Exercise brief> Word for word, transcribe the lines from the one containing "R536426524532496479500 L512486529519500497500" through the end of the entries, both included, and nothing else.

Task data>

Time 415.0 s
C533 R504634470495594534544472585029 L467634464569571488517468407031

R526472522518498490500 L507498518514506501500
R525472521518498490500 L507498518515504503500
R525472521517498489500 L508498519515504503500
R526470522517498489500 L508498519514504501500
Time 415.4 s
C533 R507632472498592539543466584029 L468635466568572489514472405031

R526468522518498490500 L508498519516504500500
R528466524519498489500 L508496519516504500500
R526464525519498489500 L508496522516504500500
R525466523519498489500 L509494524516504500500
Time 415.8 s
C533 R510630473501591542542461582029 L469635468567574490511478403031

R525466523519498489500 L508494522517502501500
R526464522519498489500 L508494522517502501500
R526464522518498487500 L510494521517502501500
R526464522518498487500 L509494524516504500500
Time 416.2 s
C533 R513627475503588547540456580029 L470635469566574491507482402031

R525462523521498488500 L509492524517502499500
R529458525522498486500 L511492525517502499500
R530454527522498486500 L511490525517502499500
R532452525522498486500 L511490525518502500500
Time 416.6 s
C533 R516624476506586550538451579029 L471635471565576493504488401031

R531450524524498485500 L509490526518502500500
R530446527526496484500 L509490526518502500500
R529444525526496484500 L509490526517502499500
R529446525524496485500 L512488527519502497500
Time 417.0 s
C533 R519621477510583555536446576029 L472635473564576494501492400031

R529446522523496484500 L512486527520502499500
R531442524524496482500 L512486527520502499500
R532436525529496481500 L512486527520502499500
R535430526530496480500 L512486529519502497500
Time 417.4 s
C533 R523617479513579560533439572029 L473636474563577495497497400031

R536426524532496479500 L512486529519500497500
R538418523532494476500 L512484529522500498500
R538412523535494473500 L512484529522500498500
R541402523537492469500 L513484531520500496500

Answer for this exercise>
R536426524532496479500 L512486529519500497500
R538418523532494476500 L512484529522500498500
R538412523535494473500 L512484529522500498500
R541402523537492469500 L513484531520500496500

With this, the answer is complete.